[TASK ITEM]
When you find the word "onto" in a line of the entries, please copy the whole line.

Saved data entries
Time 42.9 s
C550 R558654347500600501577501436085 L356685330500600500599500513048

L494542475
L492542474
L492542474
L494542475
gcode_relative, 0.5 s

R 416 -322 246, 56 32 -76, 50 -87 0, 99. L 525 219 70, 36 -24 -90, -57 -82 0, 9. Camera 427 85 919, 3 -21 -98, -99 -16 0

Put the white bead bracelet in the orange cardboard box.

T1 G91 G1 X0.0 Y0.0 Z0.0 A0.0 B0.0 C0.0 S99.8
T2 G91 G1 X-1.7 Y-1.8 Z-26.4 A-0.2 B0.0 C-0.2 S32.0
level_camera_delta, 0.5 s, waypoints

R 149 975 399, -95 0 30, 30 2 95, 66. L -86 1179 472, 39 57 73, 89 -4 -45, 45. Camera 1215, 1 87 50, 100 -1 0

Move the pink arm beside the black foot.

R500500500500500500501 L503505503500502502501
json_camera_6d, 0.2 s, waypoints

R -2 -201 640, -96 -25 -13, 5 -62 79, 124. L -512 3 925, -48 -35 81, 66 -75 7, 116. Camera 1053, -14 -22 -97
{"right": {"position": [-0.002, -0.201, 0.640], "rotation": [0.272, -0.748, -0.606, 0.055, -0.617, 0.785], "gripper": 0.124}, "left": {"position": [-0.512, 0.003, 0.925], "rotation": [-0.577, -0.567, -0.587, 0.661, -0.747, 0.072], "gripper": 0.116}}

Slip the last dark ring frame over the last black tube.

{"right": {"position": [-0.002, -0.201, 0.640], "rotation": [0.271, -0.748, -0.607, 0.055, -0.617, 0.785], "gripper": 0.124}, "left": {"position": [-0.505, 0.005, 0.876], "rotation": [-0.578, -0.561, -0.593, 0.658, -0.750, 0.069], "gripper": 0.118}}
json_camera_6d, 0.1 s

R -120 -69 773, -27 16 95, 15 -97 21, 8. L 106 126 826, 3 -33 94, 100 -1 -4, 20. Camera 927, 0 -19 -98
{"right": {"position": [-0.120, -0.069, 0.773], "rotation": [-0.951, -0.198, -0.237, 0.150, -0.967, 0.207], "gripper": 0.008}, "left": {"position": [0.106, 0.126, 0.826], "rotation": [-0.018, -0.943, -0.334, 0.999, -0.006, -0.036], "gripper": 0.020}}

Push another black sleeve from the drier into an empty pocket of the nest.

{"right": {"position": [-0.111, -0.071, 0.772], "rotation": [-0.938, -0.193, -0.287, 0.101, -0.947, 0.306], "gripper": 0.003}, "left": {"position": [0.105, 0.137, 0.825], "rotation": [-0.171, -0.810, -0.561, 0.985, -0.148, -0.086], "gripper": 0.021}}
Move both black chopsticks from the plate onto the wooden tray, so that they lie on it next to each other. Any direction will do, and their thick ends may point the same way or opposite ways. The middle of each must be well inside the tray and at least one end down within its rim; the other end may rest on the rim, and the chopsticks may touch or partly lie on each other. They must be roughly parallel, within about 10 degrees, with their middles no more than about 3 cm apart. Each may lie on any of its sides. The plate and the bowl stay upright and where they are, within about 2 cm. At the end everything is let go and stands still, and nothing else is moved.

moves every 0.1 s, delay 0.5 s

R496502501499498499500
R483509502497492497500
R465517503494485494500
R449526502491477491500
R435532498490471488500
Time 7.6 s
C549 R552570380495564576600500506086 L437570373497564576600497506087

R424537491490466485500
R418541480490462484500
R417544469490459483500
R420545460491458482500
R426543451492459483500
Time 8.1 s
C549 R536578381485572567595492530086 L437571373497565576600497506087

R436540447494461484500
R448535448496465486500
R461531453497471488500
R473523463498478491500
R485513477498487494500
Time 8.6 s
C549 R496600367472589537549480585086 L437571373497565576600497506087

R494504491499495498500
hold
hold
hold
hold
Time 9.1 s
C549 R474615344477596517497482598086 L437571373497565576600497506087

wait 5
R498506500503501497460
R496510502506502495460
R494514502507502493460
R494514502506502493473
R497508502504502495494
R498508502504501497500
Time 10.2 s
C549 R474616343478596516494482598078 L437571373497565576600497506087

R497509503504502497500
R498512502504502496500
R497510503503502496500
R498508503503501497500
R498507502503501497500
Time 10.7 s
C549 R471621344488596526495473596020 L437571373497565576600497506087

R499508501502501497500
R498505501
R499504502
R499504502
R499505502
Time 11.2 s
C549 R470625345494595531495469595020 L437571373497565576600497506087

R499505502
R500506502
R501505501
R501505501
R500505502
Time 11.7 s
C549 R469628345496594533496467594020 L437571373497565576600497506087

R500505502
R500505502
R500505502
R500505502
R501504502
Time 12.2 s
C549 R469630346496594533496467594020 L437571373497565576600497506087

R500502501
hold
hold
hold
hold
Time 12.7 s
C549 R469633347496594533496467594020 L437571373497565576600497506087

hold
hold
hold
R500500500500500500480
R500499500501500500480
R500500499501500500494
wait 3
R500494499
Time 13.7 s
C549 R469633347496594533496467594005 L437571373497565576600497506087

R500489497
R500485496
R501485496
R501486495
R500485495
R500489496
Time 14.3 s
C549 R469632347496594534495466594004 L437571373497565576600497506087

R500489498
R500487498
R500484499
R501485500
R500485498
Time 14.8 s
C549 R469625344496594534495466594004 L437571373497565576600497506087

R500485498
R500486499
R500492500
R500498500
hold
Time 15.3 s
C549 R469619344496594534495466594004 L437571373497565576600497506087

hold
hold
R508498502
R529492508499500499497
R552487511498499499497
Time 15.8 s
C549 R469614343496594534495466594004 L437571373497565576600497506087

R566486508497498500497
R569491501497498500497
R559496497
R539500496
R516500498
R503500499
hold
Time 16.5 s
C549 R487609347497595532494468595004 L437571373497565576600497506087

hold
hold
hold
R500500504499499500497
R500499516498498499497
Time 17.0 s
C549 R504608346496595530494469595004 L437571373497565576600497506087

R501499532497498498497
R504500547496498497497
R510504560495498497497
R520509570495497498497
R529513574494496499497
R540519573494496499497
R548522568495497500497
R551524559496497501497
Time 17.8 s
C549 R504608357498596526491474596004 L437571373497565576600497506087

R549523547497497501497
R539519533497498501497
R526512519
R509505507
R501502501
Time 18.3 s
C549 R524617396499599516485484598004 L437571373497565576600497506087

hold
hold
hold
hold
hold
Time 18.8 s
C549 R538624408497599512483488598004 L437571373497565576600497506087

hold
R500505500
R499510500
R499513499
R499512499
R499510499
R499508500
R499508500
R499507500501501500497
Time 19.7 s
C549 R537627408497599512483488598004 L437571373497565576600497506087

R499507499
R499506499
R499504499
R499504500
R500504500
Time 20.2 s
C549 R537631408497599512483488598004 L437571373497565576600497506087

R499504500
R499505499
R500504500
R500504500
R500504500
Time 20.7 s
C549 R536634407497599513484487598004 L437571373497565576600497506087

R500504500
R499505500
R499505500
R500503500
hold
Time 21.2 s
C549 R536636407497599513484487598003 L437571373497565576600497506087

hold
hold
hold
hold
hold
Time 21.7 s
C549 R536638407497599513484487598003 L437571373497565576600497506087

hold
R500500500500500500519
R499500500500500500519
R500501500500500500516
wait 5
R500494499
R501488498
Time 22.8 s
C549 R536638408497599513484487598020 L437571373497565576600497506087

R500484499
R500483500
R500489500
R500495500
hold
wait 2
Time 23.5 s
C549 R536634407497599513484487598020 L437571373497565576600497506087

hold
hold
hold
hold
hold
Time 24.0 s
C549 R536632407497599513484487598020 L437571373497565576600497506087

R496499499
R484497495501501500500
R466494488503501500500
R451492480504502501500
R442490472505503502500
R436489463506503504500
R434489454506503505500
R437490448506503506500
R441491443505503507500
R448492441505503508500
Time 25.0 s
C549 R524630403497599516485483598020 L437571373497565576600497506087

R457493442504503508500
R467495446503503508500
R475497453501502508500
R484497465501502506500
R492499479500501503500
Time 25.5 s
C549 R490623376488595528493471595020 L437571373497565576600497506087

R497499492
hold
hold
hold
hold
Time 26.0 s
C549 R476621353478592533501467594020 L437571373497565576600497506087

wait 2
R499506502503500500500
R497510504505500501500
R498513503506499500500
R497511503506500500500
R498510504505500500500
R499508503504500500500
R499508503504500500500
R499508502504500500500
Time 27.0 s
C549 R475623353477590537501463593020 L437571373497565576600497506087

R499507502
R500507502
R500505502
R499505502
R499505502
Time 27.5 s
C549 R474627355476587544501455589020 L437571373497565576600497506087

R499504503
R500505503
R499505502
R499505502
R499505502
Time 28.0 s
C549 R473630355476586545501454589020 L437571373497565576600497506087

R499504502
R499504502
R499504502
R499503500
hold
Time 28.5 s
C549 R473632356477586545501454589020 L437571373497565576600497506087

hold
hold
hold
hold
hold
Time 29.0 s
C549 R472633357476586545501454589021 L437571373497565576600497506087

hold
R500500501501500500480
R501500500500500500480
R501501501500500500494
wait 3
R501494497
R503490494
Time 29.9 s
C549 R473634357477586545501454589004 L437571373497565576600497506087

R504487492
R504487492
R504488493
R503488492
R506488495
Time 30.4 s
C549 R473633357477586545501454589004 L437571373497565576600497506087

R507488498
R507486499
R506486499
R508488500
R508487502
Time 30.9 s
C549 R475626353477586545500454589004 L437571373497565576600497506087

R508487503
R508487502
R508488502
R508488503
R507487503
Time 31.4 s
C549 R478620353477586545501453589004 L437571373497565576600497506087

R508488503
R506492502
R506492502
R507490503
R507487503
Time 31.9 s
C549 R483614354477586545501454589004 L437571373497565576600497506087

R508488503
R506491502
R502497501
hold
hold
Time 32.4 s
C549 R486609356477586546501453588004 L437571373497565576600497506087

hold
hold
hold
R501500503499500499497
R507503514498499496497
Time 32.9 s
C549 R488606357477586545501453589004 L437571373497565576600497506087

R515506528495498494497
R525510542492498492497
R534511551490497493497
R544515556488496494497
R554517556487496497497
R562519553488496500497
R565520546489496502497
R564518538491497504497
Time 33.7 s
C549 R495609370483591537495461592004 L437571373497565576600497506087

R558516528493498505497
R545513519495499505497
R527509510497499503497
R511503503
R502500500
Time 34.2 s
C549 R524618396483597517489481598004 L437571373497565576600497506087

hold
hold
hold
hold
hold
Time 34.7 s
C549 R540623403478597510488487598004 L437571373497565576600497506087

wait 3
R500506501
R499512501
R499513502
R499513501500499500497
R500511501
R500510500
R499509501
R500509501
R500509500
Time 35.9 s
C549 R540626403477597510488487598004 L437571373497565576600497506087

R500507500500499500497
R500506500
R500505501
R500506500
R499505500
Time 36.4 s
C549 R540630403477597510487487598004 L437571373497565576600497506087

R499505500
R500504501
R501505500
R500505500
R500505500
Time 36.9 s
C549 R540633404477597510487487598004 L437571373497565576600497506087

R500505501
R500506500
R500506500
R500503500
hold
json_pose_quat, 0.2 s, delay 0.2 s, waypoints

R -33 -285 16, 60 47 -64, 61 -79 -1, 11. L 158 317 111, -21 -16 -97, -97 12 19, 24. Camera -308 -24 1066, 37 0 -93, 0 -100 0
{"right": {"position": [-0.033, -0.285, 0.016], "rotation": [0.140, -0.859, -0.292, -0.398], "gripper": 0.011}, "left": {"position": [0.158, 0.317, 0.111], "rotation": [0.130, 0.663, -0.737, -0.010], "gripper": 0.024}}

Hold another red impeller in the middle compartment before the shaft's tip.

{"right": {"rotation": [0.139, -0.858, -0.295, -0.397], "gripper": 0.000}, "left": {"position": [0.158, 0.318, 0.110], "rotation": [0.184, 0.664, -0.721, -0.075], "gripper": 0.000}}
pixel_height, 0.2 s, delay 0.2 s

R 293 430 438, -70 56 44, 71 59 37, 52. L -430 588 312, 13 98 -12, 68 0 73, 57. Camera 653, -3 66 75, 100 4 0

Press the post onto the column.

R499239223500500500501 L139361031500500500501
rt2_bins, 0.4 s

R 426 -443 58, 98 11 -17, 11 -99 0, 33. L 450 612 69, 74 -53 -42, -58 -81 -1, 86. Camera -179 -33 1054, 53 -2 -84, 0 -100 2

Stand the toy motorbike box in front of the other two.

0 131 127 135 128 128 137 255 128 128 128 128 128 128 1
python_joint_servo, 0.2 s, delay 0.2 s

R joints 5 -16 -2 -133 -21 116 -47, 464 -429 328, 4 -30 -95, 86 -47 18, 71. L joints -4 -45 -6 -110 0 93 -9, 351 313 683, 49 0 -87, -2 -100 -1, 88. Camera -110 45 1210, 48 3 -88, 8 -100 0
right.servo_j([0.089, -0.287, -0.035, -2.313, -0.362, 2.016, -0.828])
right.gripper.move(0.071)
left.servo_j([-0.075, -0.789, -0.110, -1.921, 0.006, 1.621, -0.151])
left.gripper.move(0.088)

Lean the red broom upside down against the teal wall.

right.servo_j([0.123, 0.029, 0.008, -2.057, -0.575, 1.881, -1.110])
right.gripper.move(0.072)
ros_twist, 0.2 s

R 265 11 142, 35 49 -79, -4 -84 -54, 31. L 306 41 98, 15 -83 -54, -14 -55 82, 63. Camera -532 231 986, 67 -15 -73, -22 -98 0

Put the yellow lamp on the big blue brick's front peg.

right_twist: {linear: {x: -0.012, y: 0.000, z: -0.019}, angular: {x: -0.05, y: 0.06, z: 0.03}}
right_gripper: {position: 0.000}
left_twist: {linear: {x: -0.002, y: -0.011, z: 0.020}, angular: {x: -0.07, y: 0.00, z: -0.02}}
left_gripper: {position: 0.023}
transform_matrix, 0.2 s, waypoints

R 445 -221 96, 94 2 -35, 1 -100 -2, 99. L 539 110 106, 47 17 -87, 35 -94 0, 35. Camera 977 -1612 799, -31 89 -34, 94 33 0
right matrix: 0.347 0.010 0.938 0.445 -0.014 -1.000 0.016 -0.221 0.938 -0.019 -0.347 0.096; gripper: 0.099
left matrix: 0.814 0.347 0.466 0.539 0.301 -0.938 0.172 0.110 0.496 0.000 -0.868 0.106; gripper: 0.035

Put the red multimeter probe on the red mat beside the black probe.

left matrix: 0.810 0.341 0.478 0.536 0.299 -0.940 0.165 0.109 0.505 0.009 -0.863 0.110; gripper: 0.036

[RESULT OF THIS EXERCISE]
Move both black chopsticks from the plate onto the wooden tray, so that they lie on it next to each other. Any direction will do, and their thick ends may point the same way or opposite ways. The middle of each must be well inside the tray and at least one end down within its rim; the other end may rest on the rim, and the chopsticks may touch or partly lie on each other. They must be roughly parallel, within about 10 degrees, with their middles no more than about 3 cm apart. Each may lie on any of its sides. The plate and the bowl stay upright and where they are, within about 2 cm. At the end everything is let go and stands still, and nothing else is moved.
Press the post onto the column.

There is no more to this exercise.